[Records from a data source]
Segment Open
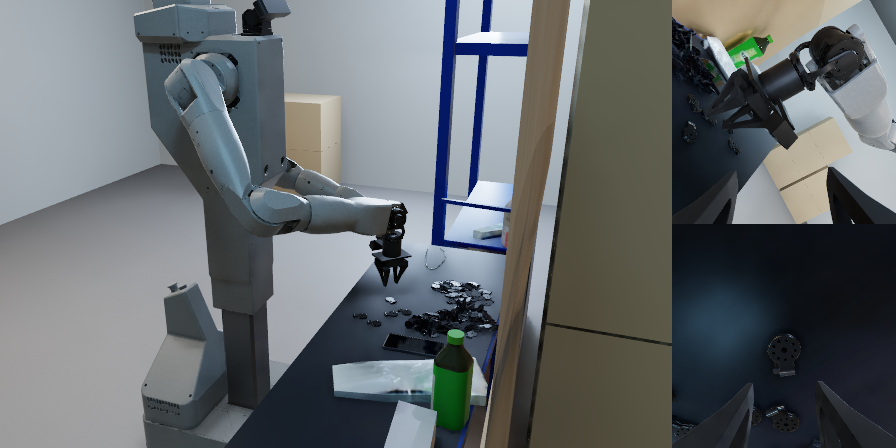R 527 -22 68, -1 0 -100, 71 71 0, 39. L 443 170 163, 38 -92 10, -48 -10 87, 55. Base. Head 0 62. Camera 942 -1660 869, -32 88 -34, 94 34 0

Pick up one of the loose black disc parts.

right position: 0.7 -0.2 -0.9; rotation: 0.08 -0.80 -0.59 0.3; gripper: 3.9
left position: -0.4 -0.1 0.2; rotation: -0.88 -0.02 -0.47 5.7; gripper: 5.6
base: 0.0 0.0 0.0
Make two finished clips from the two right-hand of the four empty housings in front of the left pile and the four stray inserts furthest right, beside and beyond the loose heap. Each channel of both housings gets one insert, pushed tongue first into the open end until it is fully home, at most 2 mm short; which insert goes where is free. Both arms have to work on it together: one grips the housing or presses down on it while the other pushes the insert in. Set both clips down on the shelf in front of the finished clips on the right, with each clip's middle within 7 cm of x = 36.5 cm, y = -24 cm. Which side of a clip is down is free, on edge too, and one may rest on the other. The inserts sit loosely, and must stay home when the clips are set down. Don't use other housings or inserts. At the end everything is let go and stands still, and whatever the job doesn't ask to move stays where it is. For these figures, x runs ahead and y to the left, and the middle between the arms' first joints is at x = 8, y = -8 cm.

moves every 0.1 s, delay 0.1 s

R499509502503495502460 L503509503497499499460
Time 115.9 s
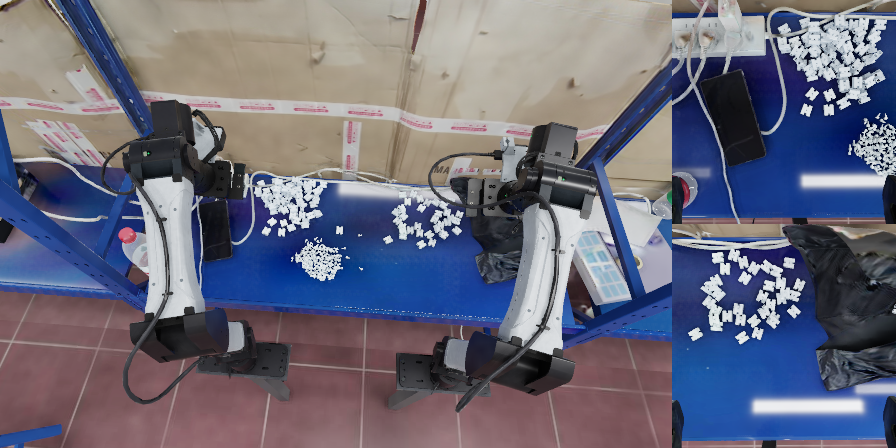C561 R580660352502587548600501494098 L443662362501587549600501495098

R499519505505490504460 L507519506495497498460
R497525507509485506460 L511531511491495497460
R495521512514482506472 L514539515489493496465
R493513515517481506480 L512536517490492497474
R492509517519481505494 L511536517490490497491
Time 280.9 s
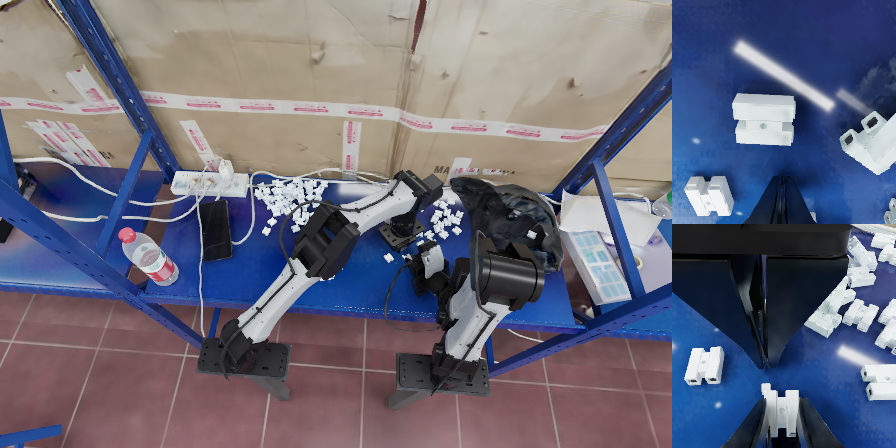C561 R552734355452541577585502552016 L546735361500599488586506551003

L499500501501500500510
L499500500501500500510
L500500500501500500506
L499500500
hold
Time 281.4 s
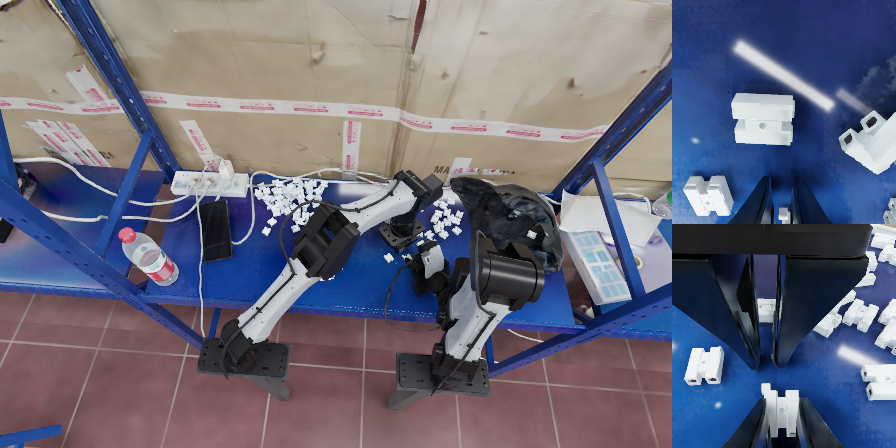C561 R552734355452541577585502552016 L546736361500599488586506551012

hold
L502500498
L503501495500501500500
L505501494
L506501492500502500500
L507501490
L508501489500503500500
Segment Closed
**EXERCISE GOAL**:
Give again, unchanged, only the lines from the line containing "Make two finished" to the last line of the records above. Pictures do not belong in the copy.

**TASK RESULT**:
Make two finished clips from the two right-hand of the four empty housings in front of the left pile and the four stray inserts furthest right, beside and beyond the loose heap. Each channel of both housings gets one insert, pushed tongue first into the open end until it is fully home, at most 2 mm short; which insert goes where is free. Both arms have to work on it together: one grips the housing or presses down on it while the other pushes the insert in. Set both clips down on the shelf in front of the finished clips on the right, with each clip's middle within 7 cm of x = 36.5 cm, y = -24 cm. Which side of a clip is down is free, on edge too, and one may rest on the other. The inserts sit loosely, and must stay home when the clips are set down. Don't use other housings or inserts. At the end everything is let go and stands still, and whatever the job doesn't ask to move stays where it is. For these figures, x runs ahead and y to the left, and the middle between the arms' first joints is at x = 8, y = -8 cm.

moves every 0.1 s, delay 0.1 s

R499509502503495502460 L503509503497499499460
Time 115.9 s
C561 R580660352502587548600501494098 L443662362501587549600501495098

R499519505505490504460 L507519506495497498460
R497525507509485506460 L511531511491495497460
R495521512514482506472 L514539515489493496465
R493513515517481506480 L512536517490492497474
R492509517519481505494 L511536517490490497491
Time 280.9 s
C561 R552734355452541577585502552016 L546735361500599488586506551003

L499500501501500500510
L499500500501500500510
L500500500501500500506
L499500500
hold
Time 281.4 s
C561 R552734355452541577585502552016 L546736361500599488586506551012

hold
L502500498
L503501495500501500500
L505501494
L506501492500502500500
L507501490
L508501489500503500500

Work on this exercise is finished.